Heist’s Disciples: Daniels and Gordon-Levitt walk into a robbery plot.

Scott Frank has script credits for about a dozen movies, but the one that rallied mainstream critics was Out of Sight, the darker of his two Elmore Leonard adaptations. (The lighter one, Get Shorty, sold more tickets.) So perhaps it’s not coincidental that Frank’s debut as a writer-director, The Lookout, emulates Out of Sight’s mix of black humor, downbeat vibe, and brutal violence. The principal deviation is that the new film’s hero is not a George Clooney–style smoothie but an addled young wreck.

The movie opens with fireflies in a field, a beguiling sight that soon leads to disaster. Driving with adolescent abandon down a country road, high-school hockey star and local king-of-the-world Chris Pratt (Joseph Gordon-Levitt) turns off the headlights to wow his passengers with the swarms of twinkling insects.

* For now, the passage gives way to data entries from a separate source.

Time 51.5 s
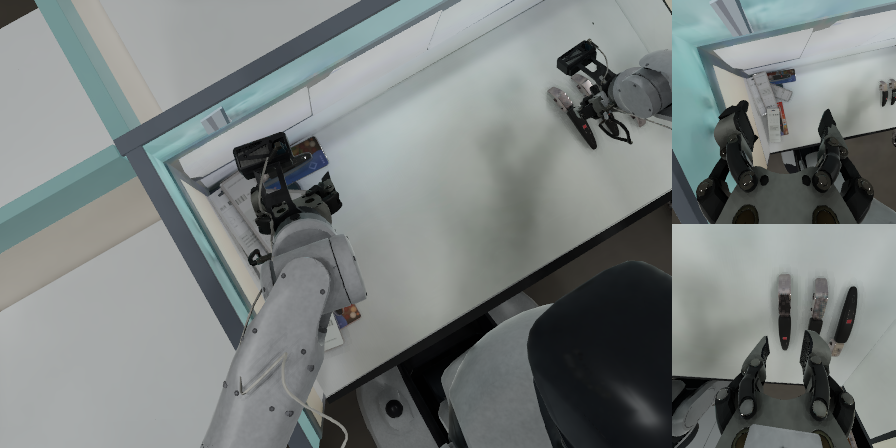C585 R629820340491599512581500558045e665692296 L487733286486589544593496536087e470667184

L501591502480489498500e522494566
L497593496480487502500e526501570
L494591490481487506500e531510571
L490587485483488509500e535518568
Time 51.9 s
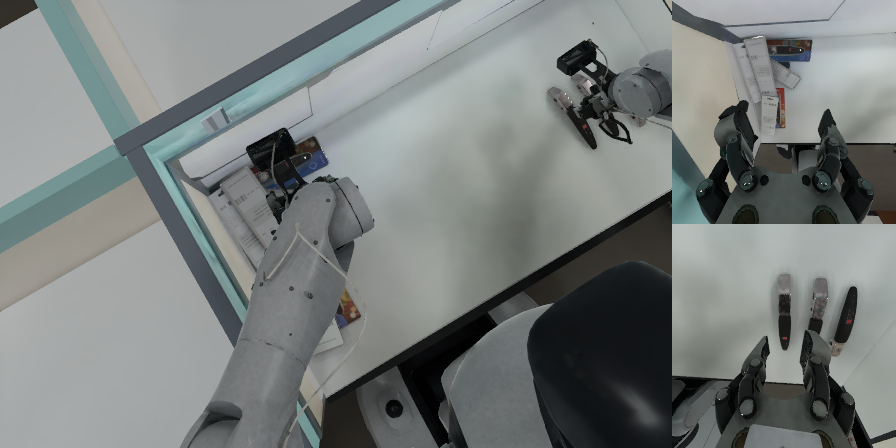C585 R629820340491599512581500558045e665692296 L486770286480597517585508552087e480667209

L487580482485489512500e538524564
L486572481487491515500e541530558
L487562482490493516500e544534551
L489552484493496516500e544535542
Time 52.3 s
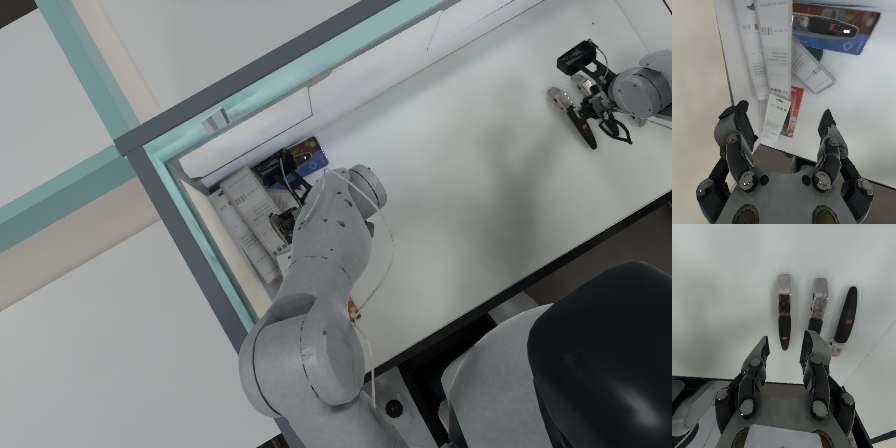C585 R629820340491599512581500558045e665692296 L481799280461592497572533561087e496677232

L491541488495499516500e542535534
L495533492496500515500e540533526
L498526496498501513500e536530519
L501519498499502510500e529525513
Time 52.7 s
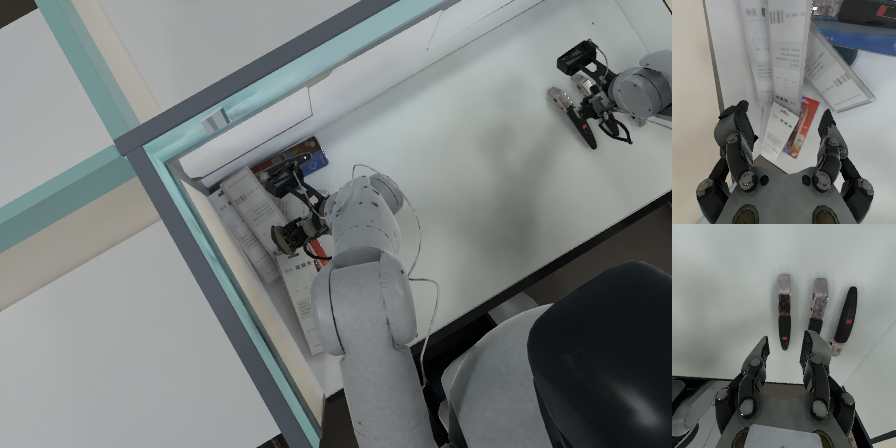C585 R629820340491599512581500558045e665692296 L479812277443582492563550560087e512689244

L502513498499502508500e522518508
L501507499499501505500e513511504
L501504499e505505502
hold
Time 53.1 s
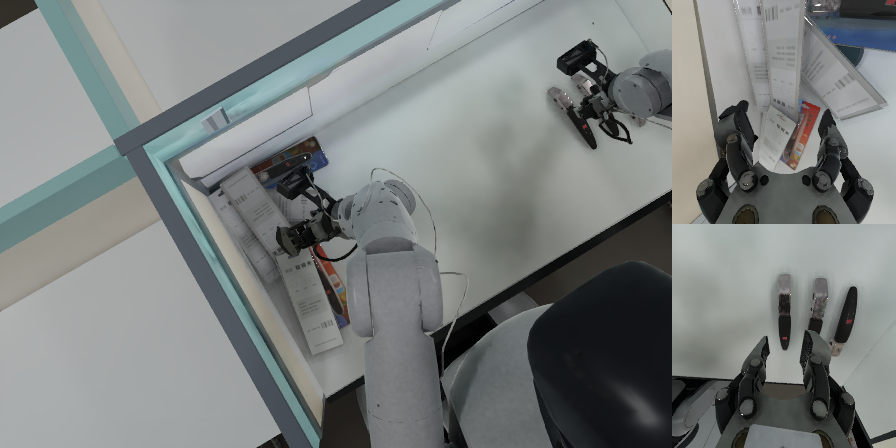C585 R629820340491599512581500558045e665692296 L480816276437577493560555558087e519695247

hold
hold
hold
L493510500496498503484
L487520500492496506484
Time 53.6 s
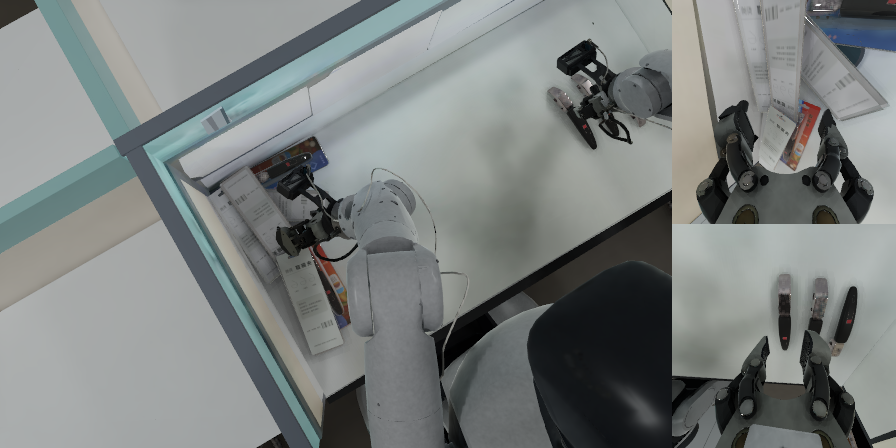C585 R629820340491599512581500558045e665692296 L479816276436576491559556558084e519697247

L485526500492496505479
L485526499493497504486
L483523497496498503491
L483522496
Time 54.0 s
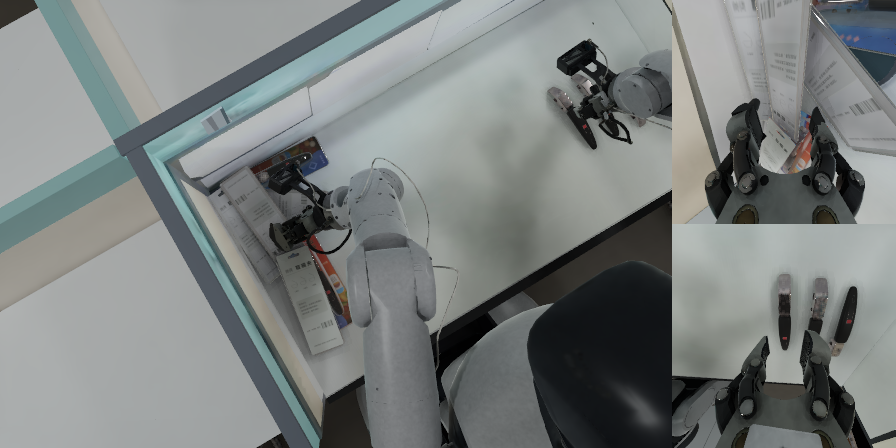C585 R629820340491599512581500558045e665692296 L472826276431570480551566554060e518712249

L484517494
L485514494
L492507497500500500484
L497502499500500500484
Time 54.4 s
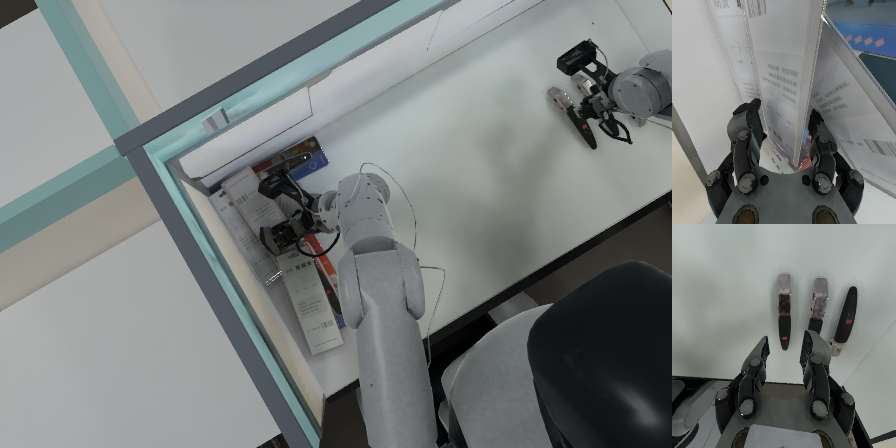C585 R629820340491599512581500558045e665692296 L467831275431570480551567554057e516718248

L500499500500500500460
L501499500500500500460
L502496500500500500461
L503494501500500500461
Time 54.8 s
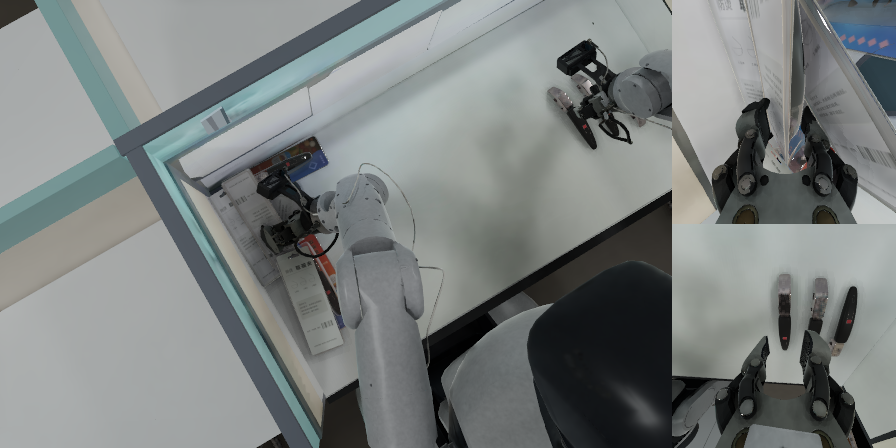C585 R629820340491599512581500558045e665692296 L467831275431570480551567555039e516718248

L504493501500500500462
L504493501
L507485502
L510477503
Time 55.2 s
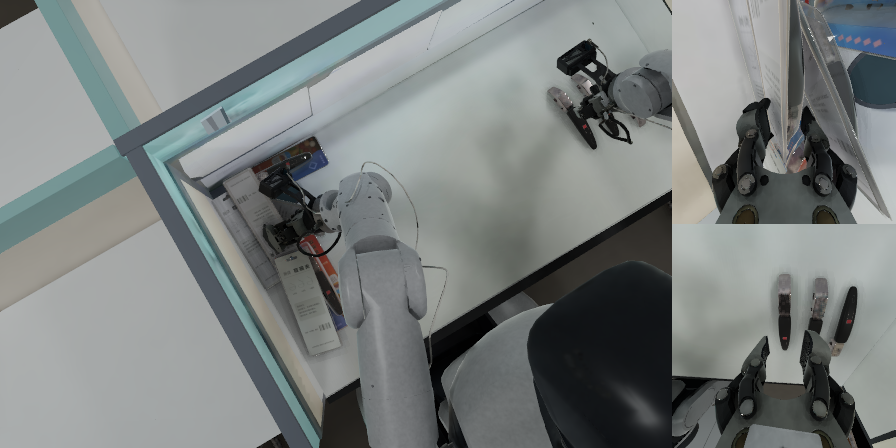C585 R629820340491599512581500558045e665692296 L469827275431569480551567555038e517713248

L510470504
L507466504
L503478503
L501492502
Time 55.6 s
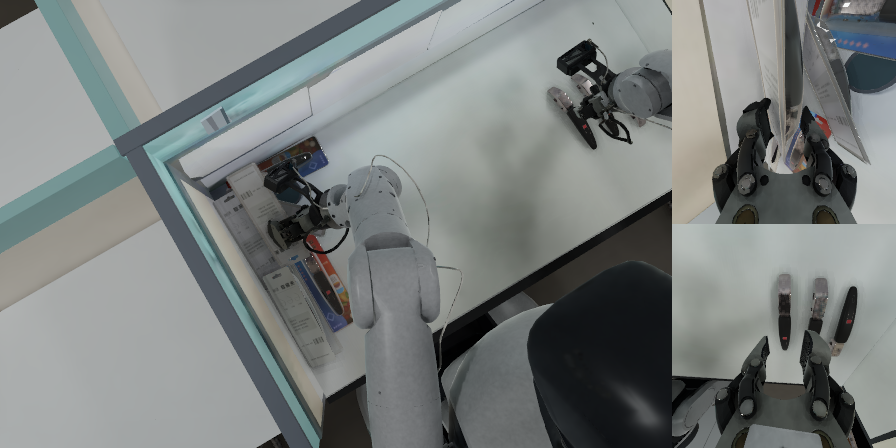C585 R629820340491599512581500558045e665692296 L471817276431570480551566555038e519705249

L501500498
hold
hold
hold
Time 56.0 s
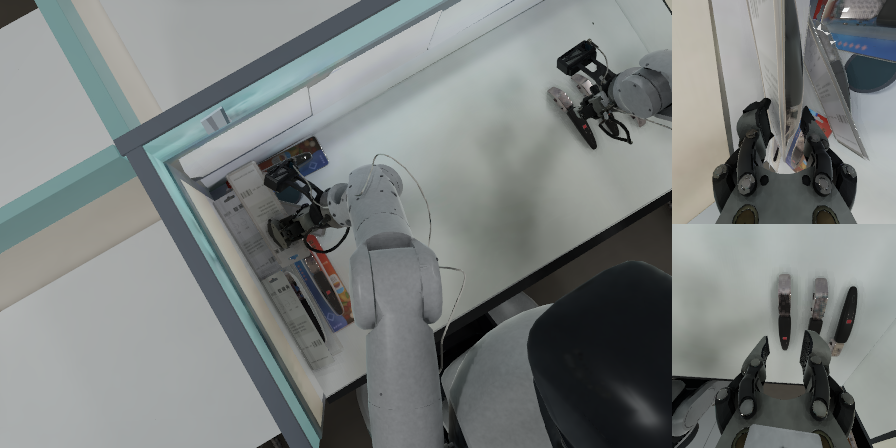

He flips the lights back on just in time to run into a massive harvesting machine, killing two friends and maiming himself and his girlfriend. (He could have hit the combine in the dark, but that wouldn’t have been very cinematic.) Not all the facts of the crash are detailed in the prologue, but they’re filled in by (too many) flashbacks to Chris’ defining trauma.

Four years later, the brain-­damaged protagonist attends a Kansas City “life skills center” and shares an apartment with Lewis (Jeff Daniels), an acerbic blind man who tries to help Chris focus on routine tasks like making dinner. Chris works as a janitor at a small-town bank, a job chosen for its simplicity. Of course, the job brings a complication: Gary Spargo (Matthew Goode), a strutting ex-con who flatters Chris by remembering him from his sports-god days at their old high school. Gary introduces Chris to Luvlee Lemons (Isla Fisher), a cooing former stripper whose new gig is to seduce the janitor into joining the gang that will rob the bank. Chris agrees, spurred by his wealthy father’s refusal to fund Lewis’ dream: a diner called Lew’s Your Lunch. (Dad’s surely right about this, although the logic of the movie argues that the café is a great idea.) It’s not until the robbery is underway that Chris changes his mind, a turnabout that threatens the lives of his few pals, including Lewis.

Chris tries to organize his life by writing notes to himself, which is why The Lookout suggests a rustic Memento. The two films have something else in common: They become steadily more conventional as they move from surprise openings to routine endings. The Lookout’s cold, gray landscape—ably photographed by Alar Kivilo—is familiar from many evil-comes-to-the-prairie pictures, and its triumph-of-the-underdog plot is as commonplace as its characters: the uptight rich parents, the bad girl with a twinge of conscience, the disabled person with attitude, and the blind man with exceptional insight. (Lewis combines the last two roles, and Daniels does a scene-stealing job of playing up the attitudinal side.) The main thing that distinguishes the movie is its hero’s regret and befuddlement, which Gordon-Levitt renders convincingly—as long as Frank’s script lets him. Just when the pressure is greatest, however, the perpetually confused Chris finds himself able to make and follow a plan. Narratively, that’s not big-time larceny, but it is a bit of a cheat.